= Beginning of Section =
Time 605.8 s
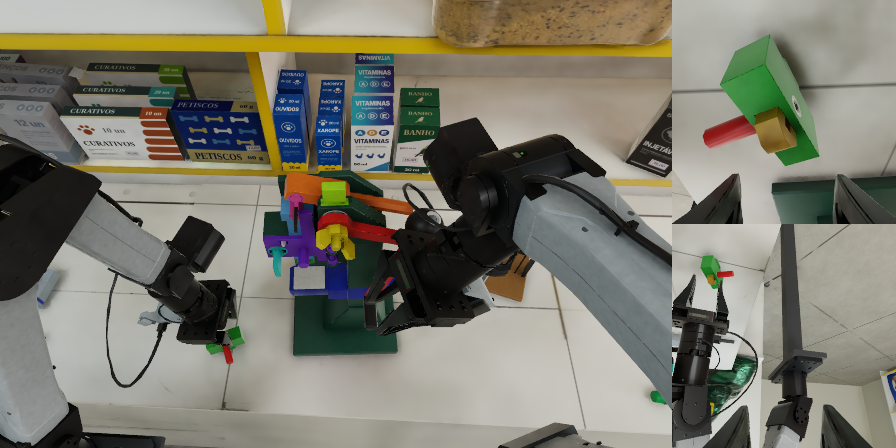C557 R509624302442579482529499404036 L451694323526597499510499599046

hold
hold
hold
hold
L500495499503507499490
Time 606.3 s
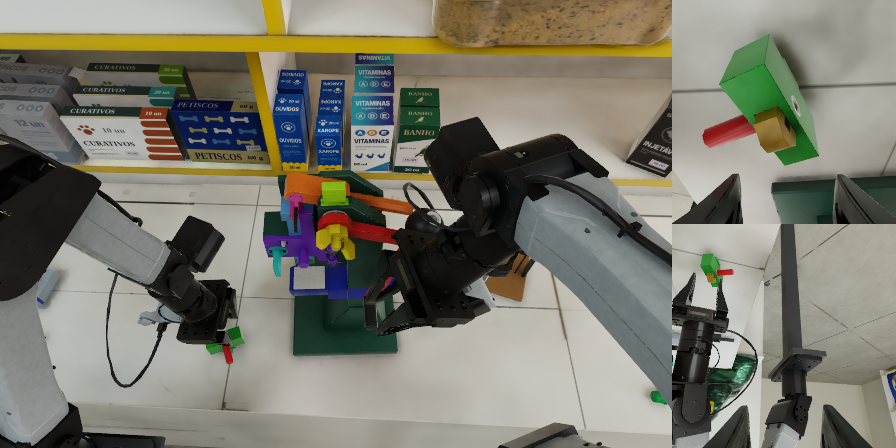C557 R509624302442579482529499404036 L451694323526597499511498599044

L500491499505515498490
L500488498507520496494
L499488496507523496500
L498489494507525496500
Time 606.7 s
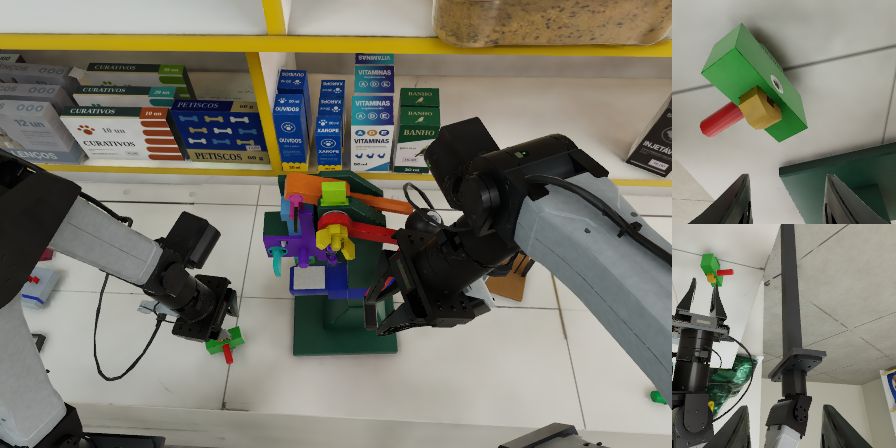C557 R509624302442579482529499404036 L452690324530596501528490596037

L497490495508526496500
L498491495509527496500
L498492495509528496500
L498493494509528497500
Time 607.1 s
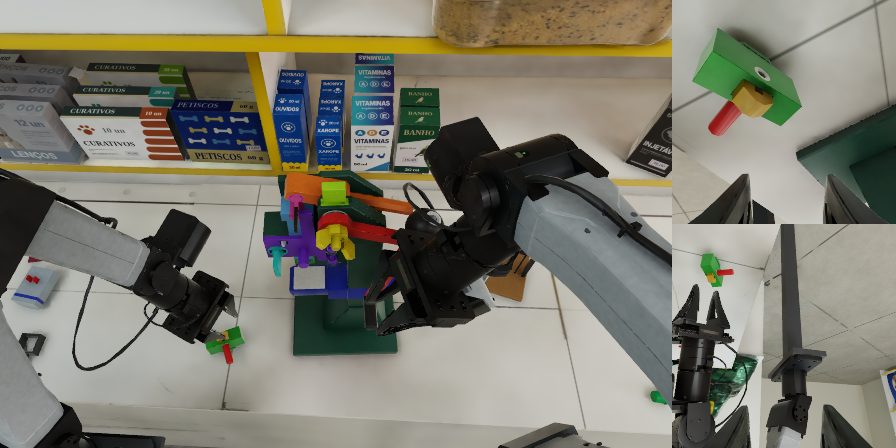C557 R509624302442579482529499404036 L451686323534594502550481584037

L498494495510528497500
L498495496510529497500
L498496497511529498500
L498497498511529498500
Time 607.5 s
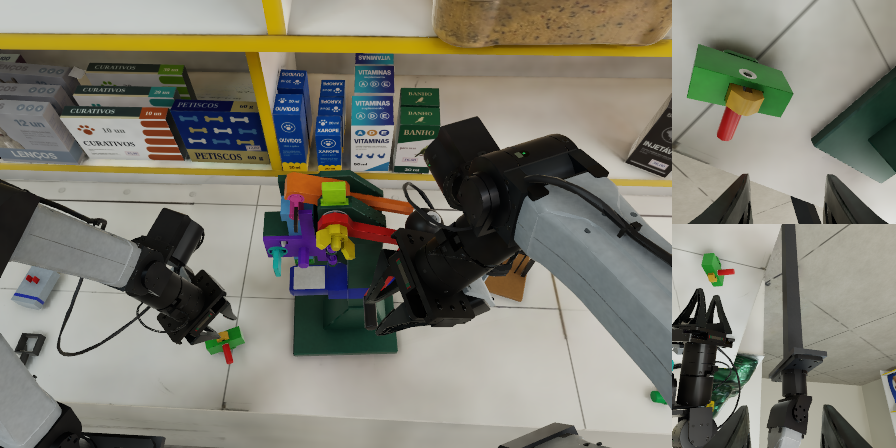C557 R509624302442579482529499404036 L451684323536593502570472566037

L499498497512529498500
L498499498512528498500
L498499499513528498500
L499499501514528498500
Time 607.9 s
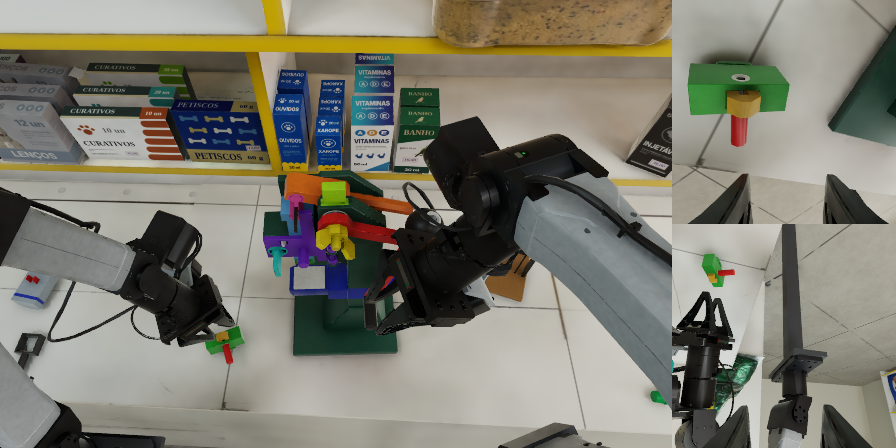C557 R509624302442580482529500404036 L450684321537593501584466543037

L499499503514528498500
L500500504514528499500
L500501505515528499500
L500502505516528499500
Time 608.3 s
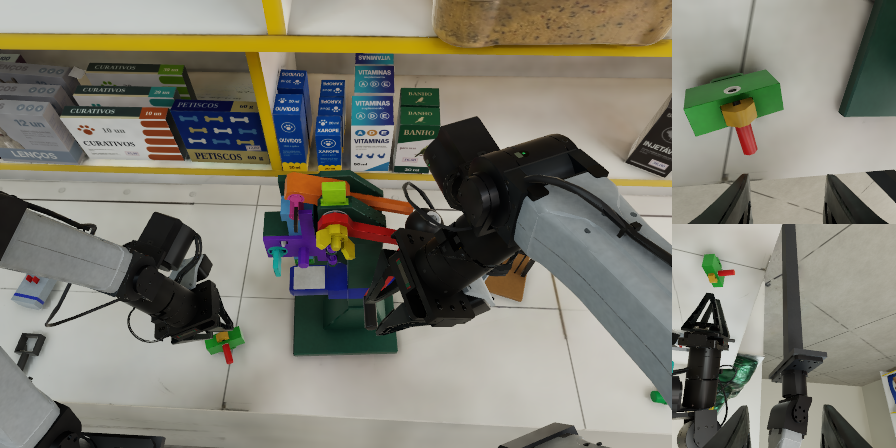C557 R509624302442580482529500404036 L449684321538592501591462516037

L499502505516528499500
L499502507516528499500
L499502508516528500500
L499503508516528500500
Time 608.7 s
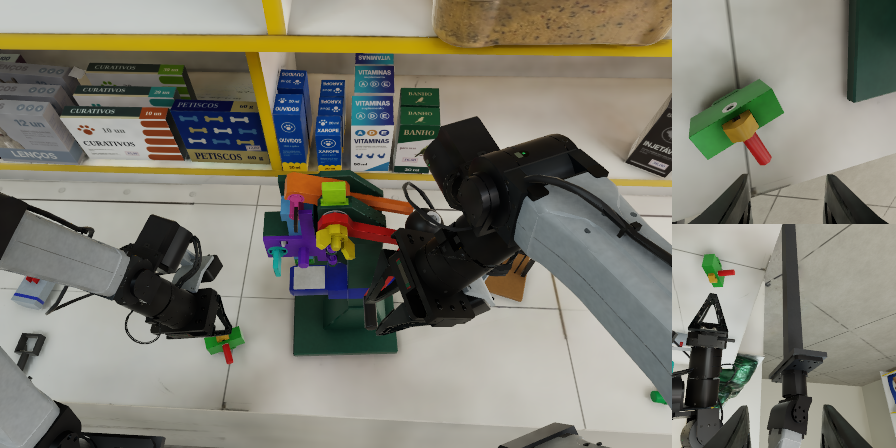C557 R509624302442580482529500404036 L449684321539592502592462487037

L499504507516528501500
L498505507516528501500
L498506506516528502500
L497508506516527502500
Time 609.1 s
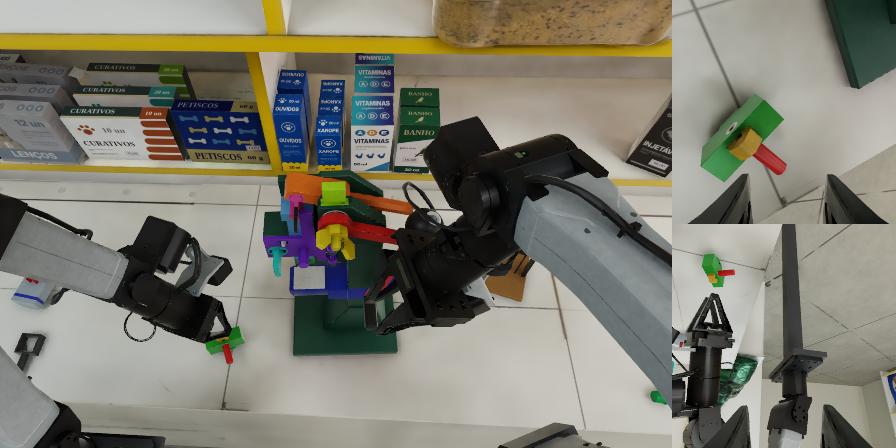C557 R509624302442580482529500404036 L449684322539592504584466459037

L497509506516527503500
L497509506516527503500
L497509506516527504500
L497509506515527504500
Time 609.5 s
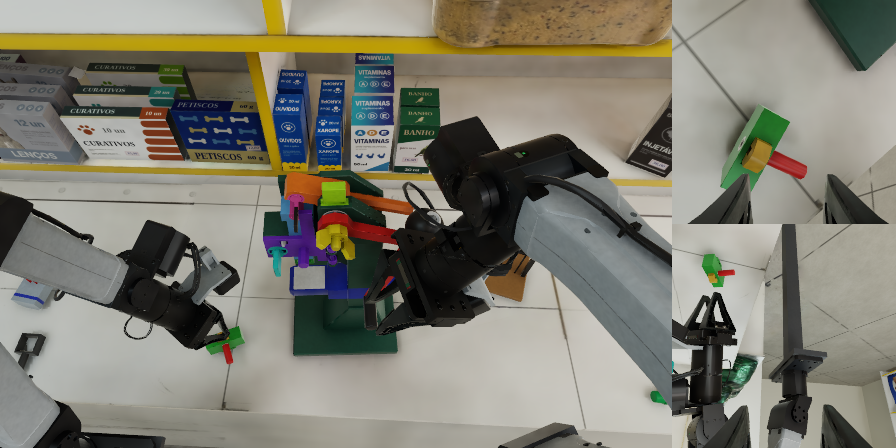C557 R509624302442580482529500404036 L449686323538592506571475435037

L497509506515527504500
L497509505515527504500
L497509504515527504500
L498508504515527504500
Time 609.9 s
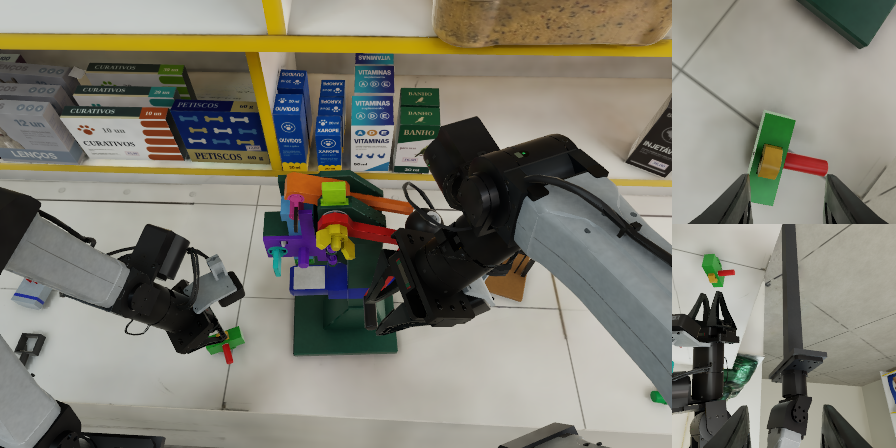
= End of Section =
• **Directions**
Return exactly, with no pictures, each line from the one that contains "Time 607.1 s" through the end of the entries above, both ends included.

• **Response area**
Time 607.1 s
C557 R509624302442579482529499404036 L451686323534594502550481584037

L498494495510528497500
L498495496510529497500
L498496497511529498500
L498497498511529498500
Time 607.5 s
C557 R509624302442579482529499404036 L451684323536593502570472566037

L499498497512529498500
L498499498512528498500
L498499499513528498500
L499499501514528498500
Time 607.9 s
C557 R509624302442580482529500404036 L450684321537593501584466543037

L499499503514528498500
L500500504514528499500
L500501505515528499500
L500502505516528499500
Time 608.3 s
C557 R509624302442580482529500404036 L449684321538592501591462516037

L499502505516528499500
L499502507516528499500
L499502508516528500500
L499503508516528500500
Time 608.7 s
C557 R509624302442580482529500404036 L449684321539592502592462487037

L499504507516528501500
L498505507516528501500
L498506506516528502500
L497508506516527502500
Time 609.1 s
C557 R509624302442580482529500404036 L449684322539592504584466459037

L497509506516527503500
L497509506516527503500
L497509506516527504500
L497509506515527504500
Time 609.5 s
C557 R509624302442580482529500404036 L449686323538592506571475435037

L497509506515527504500
L497509505515527504500
L497509504515527504500
L498508504515527504500
Time 609.9 s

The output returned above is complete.